With the 2025 Tax Cuts and Jobs Act set to expire, the NAR's role becomes even more crucial. The expiration could significantly boost federal tax revenues by increasing individual taxes by roughly 10%, primarily through higher rates and lower deductions.

A strong NAR is essential to preserve these benefits, preventing the federal government from raising taxes by up to $5 trillion over the next 5-10 years. 

This isn’t about government oversight gone awry; it’s a strategic move to access trillions of tax dollars, driven by a government in debt and over budget.

Connecting Change to the Consumer

The real issue is that industry leaders are too focused on protecting buyer's agent commissions, missing the broader picture. It’s not the federal government that's inept; it’s an industry lacking self-awareness and struggling to protect its relevance.
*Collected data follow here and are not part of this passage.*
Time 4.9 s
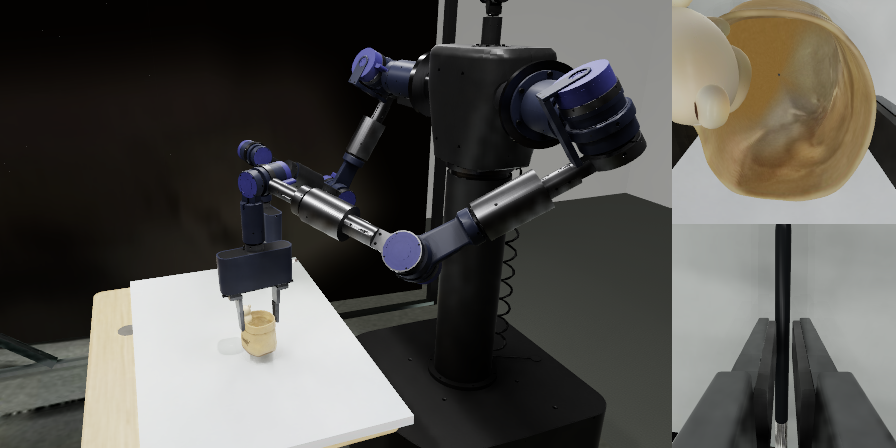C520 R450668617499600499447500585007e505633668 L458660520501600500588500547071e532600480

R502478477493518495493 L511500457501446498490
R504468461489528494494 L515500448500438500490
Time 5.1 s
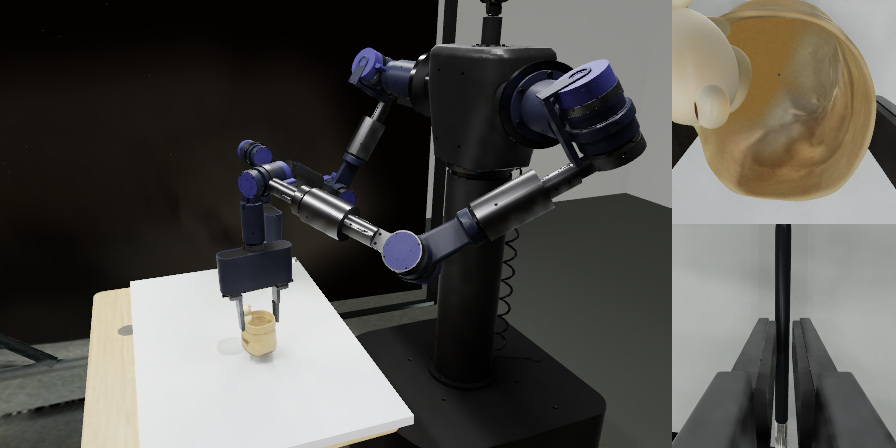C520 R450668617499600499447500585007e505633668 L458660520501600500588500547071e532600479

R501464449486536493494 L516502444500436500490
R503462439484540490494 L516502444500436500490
The NAR could have managed this situation better, but the real failure lies with industry leaders who are distracted by minor issues while overlooking significant ones. 

Consider the broader implications beyond articulating value to a buyer before showing homes. 

Most importantly, prioritize the consumer before your commission. 

If you're a homeowner, discuss these points with your Realtor or real estate agent. 

Share this viewpoint and encourage them to dig deeper.

I highly recommend staying away from statements of absolute certainty in a changing economy and industry like Ricky posted today on his social media. 

If you really care about something, you’ll dig deeper than headlines and bullet points on social media.

Saying you’ll “never” or “always” do something in the face of historical industry pressures may be great to get clicks and follows, but it is also a surefire way to disappoint clients in the future who are already looking for more reasons to replace the average buyer’s agent with an app on their phone.